Chapter 9

1.5K 177 14
                                    

Untuk pertama kalinya setelah sekian tahun, (Name) kembali melihatnya di hadapan mata. Pria itu, bisa dibilang orang yang pernah dekat dengan (Name) di jaman kuliahan.

"Wah, lama gak ketemu. Apa kabar, (Name)?".

"Baik ... kau sendiri?"

"Aku juga."

Saat sedang memilih bahan masakan di salah satu pedagang pasar, pria itu datang menghampirinya. Selain berpikir hal yang tadi, (Name) juga memikirkan ternyata pria bisa ke pasar untuk berbelanja.

Setelah (Name) selesai membeli di sana, ia pergi menuju tempat daging. Astaga, ternyata dirinya diikuti. Namun, (Name) tetap terlihat biasa-biasa saja.

Setelah selesai berbelanja, (Name) pun hendak pulang dan masih saja diikuti sedaritadi. Haduh, apa mungkin (Name) punya hutang masa lalu dengan pria itu, sampai-sampai diikuti terus.

"Mau pulang?" celetuk pria itu.

(Name) menoleh ke arahnya. "Iya."

"Aku antar ya, kebetulan aku juga akan pulang."

'... Sungguh merupakan kebetulan yang tidak betul-betul.'

"Engga perlu, aku udah pesan ojek."

"Ojek kan bayar, kalau aku gratis."

(Name) berbohong. Padahal, ia menyuruh ayahnya yang menjemput.

Melihat ada mobil yang tak jauh dari depan pasar, (Name) pun segera menghampirinya. "Duluan, ya!" ucapnya, sebelum benar-benar pergi dari hadapan pria itu.

Ia hendak mencegatnya, jika saja sang ibu tidak mengirimkan pesan untuk segera pulang. Pria itu menatap ke arah (Name) yang kini sudah dibawa pergi oleh mobil yang dinaikinya barusan.

'Kukira ojek motor.'

=====

"Tumbenan kamu mau ke pasar,"

"Mumpung bahan makanan lagi tipis, yakali ke supermarket terus, ayah. Pasar 'kan lebih dekat, dan barangnya lebih murah."

Setelah menata isi kulkas, (Name) pergi ke sofa dan duduk di sana. "Oh ya, Oboi udah minum susu pagi ini?"

Amato seketika menepuk jidat. "Untung kamu nanya. Ayah yang buatin, deh."

(Name) hanya geleng-geleng kepala. Ia sibuk memperhatikan Oboi yang sedang asik bermain mobil-mobilan di lantai dekat sofa. (Name) lantas mendekatinya dan duduk di dekatnya. Oboi tampak cuek saja.

"Main apa, tuh?" tanya (Name) berbasa-basi.

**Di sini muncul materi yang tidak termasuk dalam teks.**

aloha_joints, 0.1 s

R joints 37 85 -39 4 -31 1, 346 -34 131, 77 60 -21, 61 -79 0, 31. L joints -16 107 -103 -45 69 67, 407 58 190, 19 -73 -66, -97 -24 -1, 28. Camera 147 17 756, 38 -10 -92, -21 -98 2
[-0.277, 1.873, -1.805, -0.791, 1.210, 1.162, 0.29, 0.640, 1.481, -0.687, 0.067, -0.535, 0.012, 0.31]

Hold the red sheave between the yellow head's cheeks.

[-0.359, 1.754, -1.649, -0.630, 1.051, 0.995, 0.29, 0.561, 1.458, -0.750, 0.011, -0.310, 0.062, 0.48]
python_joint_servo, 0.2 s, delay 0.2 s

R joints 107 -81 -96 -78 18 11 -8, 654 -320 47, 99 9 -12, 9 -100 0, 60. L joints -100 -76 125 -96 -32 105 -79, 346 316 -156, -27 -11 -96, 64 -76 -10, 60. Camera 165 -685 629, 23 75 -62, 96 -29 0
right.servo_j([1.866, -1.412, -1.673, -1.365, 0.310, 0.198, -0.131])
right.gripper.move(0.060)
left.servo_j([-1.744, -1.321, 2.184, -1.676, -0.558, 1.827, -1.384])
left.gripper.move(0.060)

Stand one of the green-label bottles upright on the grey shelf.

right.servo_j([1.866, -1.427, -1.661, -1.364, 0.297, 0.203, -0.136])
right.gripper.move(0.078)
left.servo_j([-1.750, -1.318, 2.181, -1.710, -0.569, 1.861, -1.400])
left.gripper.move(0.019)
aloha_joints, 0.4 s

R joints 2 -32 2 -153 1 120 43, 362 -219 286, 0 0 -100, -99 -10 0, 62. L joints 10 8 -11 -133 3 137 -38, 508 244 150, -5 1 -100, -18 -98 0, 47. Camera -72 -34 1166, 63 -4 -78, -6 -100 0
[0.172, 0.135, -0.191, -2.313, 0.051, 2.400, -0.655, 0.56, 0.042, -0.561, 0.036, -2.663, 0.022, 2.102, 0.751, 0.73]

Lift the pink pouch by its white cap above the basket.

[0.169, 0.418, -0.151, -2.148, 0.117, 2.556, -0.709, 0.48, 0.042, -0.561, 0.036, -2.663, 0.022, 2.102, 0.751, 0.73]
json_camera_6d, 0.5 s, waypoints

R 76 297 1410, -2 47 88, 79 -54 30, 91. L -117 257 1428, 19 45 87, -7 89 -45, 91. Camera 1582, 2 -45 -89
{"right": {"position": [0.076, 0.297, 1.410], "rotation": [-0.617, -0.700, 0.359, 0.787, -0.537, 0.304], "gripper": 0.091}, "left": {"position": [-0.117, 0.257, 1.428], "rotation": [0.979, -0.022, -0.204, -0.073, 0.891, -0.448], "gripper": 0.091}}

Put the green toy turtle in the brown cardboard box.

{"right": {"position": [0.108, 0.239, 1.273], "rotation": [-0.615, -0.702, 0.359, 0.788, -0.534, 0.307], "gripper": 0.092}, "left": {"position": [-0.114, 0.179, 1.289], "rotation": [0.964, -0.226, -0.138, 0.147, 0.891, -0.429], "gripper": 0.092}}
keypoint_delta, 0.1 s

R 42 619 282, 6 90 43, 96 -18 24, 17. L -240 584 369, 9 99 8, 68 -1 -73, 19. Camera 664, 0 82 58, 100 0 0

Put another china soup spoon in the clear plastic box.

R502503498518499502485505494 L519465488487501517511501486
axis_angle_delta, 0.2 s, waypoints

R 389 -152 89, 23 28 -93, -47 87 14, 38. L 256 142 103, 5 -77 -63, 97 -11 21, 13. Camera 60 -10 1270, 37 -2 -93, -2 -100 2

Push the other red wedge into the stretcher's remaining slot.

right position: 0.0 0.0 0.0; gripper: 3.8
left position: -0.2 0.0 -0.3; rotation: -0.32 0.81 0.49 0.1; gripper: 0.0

"Bummm ... hmm?? Mbim-mbim!"
(Brummm ... hmm?? Mobil-mobilan!)

"Mbim apa?"

"Mbim deee, unya Oboi."
(Mobil gedeee, punya Oboi.)

(Name) terkikik geli. "Gede, ya? Segede apa?"

"Edeee, ni." ucap bayi kecil itu sambil merentangkan kedua tangan, menunjukkan seberapa besar mobil yang ia maksud.

"Wuih, gede banget, ya? Boleh dong kakak naik,"

Oboi menggeleng kuat. "Nda! Mbimna puna Oboi, olang lain nda oyeh naik!" (Gak! Mobilnya punya Oboi, orang lain gak boleh naik!)

"Ihh, Oboi pelit, ya." Tangannya lantas terulur untuk menoel pipi chubby adiknya. "Nda boleh pelit gitu, tau. Orang pelit nanti nda dapat pahala. Oboi 'kan mau dapat pahala yang banyak,"

"?! Ya uda, aka oleh naik! Cama aya juga."
(?! Ya udah, kakak boleh naik! Sama ayah juga.)

(Name) terkekeh geli, lalu ia mengelus kepala Oboi sampai sedikit mengacak rambutnya.